The script takes the mountpoint of the external disk as first argument, and source subtree(s) to be backed up as additional arguements; if no source directories are named, it defaults to backing up the user's home directory. The backups are nested in a directory that mirrors the full-path name of the source directory, with user name and hostname included to make sharing of a single external drive among different users and computers easy. For each source directory, the script creates numbered subdirectories for the source directory being backed up. The numbering scheme is that the '000' is the newest, up to a maximum specified by a MAXBACKUP environment variable. No automatic disk capacity based estimation is done.

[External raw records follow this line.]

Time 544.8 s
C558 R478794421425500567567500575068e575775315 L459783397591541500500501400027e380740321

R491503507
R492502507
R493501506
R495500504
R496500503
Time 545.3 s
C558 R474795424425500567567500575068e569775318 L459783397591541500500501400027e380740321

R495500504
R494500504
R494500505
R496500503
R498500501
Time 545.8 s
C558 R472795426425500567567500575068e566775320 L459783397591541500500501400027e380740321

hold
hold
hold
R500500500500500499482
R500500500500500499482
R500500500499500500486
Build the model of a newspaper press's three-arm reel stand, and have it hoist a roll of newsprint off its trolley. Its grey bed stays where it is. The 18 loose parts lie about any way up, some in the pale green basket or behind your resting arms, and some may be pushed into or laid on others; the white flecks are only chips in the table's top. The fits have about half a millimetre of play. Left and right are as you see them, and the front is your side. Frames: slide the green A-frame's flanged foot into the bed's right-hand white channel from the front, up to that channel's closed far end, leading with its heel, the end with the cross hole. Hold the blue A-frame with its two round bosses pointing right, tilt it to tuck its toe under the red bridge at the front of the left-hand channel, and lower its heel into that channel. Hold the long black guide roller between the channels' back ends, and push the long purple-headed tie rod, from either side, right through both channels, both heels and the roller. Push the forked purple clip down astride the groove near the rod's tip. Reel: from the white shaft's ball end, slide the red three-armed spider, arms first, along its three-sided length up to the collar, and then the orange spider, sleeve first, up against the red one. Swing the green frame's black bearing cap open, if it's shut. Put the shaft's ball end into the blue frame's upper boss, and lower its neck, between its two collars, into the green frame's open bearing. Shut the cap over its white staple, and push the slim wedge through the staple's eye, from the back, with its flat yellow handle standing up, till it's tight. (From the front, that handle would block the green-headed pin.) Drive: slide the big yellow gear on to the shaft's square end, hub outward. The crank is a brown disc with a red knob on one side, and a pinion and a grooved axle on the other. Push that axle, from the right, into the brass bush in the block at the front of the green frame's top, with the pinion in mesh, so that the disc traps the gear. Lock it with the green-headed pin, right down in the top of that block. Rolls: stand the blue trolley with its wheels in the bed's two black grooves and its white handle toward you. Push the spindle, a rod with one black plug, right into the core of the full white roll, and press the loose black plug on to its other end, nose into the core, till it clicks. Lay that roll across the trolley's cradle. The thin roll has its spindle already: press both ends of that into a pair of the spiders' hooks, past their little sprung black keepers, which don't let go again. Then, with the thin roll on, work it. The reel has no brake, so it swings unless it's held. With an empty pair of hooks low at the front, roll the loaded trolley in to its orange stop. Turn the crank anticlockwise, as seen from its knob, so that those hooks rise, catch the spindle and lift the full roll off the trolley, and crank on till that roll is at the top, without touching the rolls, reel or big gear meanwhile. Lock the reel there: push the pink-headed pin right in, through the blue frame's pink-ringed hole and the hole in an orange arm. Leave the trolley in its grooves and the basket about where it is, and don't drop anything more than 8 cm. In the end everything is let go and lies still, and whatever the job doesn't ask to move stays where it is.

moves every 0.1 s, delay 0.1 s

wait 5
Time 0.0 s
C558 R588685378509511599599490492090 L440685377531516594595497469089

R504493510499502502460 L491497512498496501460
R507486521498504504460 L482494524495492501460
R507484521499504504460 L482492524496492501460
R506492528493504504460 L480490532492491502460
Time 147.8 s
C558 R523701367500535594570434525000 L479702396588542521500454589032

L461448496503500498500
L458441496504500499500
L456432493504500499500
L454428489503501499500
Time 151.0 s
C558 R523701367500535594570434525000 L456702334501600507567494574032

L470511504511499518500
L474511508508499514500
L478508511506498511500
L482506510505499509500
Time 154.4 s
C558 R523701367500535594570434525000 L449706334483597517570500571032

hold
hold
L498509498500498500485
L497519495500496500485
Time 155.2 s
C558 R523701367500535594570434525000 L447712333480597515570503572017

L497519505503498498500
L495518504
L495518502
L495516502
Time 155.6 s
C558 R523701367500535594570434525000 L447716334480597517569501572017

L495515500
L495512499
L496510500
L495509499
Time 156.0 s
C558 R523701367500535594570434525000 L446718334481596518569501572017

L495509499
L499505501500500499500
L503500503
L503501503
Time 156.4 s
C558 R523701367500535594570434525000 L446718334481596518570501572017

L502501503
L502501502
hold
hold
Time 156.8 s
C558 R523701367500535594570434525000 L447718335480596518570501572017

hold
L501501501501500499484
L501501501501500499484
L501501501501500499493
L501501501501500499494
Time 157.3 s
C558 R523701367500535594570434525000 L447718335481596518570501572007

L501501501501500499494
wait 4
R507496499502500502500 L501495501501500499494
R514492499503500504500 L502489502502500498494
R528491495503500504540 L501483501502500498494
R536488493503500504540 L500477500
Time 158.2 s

The defaults for the mountpoint is for an external drive named
backup
and home directory locations is for Ubuntu. So running
$ git-repo-dir/backup/backup.sh
will back up /home/bsy
(for me) to
/media/bsy/backup/bsy/machine/backup/home/bsy/backup.000
for login
bsy
on machine machine
.
The backups are incremental in the sense that each version of a file should occur on the backup drive once: when we make a backup, we create hard links between the numbered version directories and replace a file if and only if it has changed.
The script just uses cp
and rsync
, which are widely used and quite
dependable.
There is currently no disk management, so the script just backs up onto the disk without any notion of daily, weekly, monthly, etc backups and how the treatments might differ. It would be simple to just use different paths for different frequencies, except that the benefits of the incremental backup is reduced: when the user does a monthly backup, the hardlinks should be to the most recently backup (daily or weekly, depending on the user's backup frequency), rather than the last month's version.
The cabackup.sh
script is more experimental and depends on casync
which is not as widely available / installed by default.
This script uses casync
to do finer grained deduplication. The
casync
program chops files into blocks (using a windowed hash
function to identify block boundaries) and then computes a
cryptographic hash of the block contents, replacing each file with a
list of hashes to name the contents. The data in the block is saved
to a separate storage area, and since there should be no hash
collisions with a cryptographic hash function, is content-addressible
storage. This means that two files that are different but mostly
identical should have many identical blocks, so the actual storage
used is reduced.
To run cabackup.sh
, type in
$ git-repo-dir/backup/cabackup.sh
which will back up /home/bsy
of the bsy
account on the machine
named machine
into a common content-addressible store at
/media/bsy/backup/bsy/default.castr
, with the per-file hash data in
/meida/bsy/backup/bsy/machine/2021-12-23T12:34:56-08:00
(directory
name is output of date -Isec
). A common content-addressible store
means that backing up multiple machines and multiple user accounts
(assuming external storage permissions allow it) would enable sharing
of the content-addressible chunk files.
Note that cabackup.sh
is slower than backup.sh
, because of the
hashing overhead, even though there should be far less I/O bandwidth
needed.
I have had problems with casync
failing when writing to some older
external drives -- I don't think it ran out of inodes or something
simple like that -- so I tend to use backup.sh
for "major" backups
and cabackup.sh
for more frequent "minor" backups.
Anyway, suggestions and PRs welcome. Enjoy!